Derivative of binomial coefficients

Question

I obtained the following formula in Mathematica:

$$\frac{d}{dn}\ln\binom{n}{k} = H_{n} - H_{n-k}$$

where $H_n$ are the harmonic numbers ($H_n = \sum_{i=1}^n 1/i$). But I have no idea how to prove it. Can someone help me? Or at least provide a reference to a textbook/paper?

Answer 1

\begin{eqnarray*} \binom{n}{k} &=& \frac{n(n-1) \cdots(n-k+1)}{k!} \\ \ln \binom{n}{k} &=&\ln n + \ln(n-1) + \cdots +\ln(n-k+1) -\ln(k!) \\ \frac{d}{dn} \ln \binom{n}{k} &=& \frac{1}{n} + \frac{1}{n-1} +\cdots + \frac{1}{n-k+1} =\color{red}{H_n-H_{n-k}}. \end{eqnarray*}

Answer 2

$\newcommand{\bbx}[1]{\,\bbox[15px,border:1px groove navy]{\displaystyle{#1}}\,} \newcommand{\braces}[1]{\left\lbrace\,{#1}\,\right\rbrace} \newcommand{\bracks}[1]{\left\lbrack\,{#1}\,\right\rbrack} \newcommand{\dd}{\mathrm{d}} \newcommand{\ds}[1]{\displaystyle{#1}} \newcommand{\expo}[1]{\,\mathrm{e}^{#1}\,} \newcommand{\ic}{\mathrm{i}} \newcommand{\mc}[1]{\mathcal{#1}} \newcommand{\mrm}[1]{\mathrm{#1}} \newcommand{\pars}[1]{\left(\,{#1}\,\right)} \newcommand{\partiald}[3][]{\frac{\partial^{#1} #2}{\partial #3^{#1}}} \newcommand{\root}[2][]{\,\sqrt[#1]{\,{#2}\,}\,} \newcommand{\totald}[3][]{\frac{\mathrm{d}^{#1} #2}{\mathrm{d} #3^{#1}}} \newcommand{\verts}[1]{\left\vert\,{#1}\,\right\vert}$ \begin{align} &\bbox[10px,#ffd]{\ds{\totald{}{n}\ln\pars{n \choose k}}} = \totald{}{n}\bracks{\ln\pars{\Gamma\pars{n + 1}} - \ln\pars{\Gamma\pars{n - k + 1}}}\quad\pars{~\Gamma:\ Gamma Function~} \\[5mm] = &\ \Psi\pars{n + 1} - \Psi\pars{n + 1 - k}\qquad\pars{~\Psi:\ Digamma Function~} \\[5mm] = &\ \underbrace{\bracks{\Psi\pars{n + 1} + \gamma}} _{\ds{H_{n}}}\ -\ \underbrace{\bracks{\Psi\pars{n - k + 1} + \gamma}}_{\ds{H_{n - k}}} \qquad \pars{~\gamma:\ Euler\!-\!Mascheroni\ Constant~} \\[5mm] = &\ \bbx{H_{n} - H_{n - k}} \end{align}

Answer 3

$\frac{d}{dn}\ln{n\choose k}=\frac{d}{dn}[\ln(n!)-\ln((n-k)!)-\ln(k!)]=\frac{d}{dn}\ln(n!)-\frac{d}{dn}\ln((n-k)!)$ Can you take it from here?
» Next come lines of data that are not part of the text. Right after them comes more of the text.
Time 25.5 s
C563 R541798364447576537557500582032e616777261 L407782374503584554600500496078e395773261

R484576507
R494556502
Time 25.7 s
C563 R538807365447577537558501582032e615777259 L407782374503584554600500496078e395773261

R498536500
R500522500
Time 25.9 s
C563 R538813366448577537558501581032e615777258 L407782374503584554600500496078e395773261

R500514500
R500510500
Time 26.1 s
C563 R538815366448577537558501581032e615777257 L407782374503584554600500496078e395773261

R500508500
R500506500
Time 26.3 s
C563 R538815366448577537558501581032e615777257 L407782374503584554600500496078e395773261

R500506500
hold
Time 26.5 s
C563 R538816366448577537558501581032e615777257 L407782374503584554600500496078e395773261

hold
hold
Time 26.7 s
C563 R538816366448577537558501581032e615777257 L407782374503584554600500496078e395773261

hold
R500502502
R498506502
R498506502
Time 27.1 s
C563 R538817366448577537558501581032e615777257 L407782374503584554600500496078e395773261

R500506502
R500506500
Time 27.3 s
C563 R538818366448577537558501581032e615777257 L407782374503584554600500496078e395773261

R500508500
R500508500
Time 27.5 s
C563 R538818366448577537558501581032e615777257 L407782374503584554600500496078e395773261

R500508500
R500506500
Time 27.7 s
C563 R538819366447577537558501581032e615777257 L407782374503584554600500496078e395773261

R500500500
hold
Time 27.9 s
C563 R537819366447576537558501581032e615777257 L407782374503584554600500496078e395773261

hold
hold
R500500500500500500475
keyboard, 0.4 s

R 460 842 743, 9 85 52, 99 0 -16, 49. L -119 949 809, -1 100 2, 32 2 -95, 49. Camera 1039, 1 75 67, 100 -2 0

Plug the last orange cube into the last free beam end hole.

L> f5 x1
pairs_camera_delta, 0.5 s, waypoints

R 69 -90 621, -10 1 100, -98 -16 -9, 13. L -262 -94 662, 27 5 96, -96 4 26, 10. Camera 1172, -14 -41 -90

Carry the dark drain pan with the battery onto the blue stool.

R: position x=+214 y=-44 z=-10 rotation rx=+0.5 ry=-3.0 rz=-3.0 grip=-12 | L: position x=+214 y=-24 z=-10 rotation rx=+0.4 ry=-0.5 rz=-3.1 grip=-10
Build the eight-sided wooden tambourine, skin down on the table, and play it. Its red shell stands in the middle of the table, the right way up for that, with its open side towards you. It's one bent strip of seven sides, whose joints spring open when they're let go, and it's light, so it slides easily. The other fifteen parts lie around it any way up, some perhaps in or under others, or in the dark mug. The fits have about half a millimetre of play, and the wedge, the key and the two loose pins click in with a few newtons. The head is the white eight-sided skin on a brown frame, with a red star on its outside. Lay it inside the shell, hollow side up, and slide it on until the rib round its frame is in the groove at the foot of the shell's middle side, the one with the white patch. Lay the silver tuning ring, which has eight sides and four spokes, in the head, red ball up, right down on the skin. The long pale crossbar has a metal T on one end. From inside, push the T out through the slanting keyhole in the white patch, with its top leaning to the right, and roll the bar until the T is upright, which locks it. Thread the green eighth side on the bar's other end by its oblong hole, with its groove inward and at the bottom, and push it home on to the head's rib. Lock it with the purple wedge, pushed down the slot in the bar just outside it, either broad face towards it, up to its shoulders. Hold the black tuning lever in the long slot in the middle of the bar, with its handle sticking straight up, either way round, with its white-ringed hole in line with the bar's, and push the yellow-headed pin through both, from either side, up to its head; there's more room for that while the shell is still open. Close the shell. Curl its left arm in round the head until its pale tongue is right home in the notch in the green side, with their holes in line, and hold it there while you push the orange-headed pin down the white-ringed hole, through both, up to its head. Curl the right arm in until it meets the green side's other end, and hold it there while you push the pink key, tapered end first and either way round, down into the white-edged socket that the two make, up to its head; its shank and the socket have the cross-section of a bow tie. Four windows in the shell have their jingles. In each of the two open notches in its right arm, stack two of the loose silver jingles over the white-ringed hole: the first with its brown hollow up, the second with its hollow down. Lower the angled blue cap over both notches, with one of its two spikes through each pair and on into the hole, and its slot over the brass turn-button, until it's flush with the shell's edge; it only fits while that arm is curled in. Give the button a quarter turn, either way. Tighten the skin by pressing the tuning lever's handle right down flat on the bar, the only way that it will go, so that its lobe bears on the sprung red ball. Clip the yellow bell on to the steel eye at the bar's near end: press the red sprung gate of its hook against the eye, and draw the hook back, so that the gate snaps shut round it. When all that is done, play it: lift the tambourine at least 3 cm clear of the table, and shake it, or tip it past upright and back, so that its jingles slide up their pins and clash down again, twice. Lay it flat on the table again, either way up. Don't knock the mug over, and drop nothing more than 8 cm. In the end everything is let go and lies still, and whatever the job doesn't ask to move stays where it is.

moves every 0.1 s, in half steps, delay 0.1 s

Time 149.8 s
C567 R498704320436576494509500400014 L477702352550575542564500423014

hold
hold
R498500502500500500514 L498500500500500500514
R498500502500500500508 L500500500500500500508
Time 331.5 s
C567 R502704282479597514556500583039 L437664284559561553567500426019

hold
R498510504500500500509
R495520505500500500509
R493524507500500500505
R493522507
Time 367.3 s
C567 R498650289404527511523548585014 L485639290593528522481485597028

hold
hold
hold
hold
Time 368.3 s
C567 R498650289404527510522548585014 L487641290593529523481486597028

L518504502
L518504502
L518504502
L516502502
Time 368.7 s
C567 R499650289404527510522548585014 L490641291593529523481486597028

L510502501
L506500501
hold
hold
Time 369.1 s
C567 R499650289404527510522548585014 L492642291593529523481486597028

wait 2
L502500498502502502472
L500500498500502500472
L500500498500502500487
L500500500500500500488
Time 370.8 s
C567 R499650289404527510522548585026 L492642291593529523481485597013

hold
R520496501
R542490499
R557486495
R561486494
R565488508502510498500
(Hint: $\ln(\Pi a_i)=\sum_i \ln(a_i)$)

Answer 4

$$k!\binom{n}k=n(n-1)(n-2)\cdots(n-k+1).$$ Taking the logarithmic derivative with respect to $n$ gives $$\frac1n+\frac1{n-1}+\frac1{n-2}+\cdots+\frac1{n-k+1}$$ (as logarithmic derivative converts products into sums).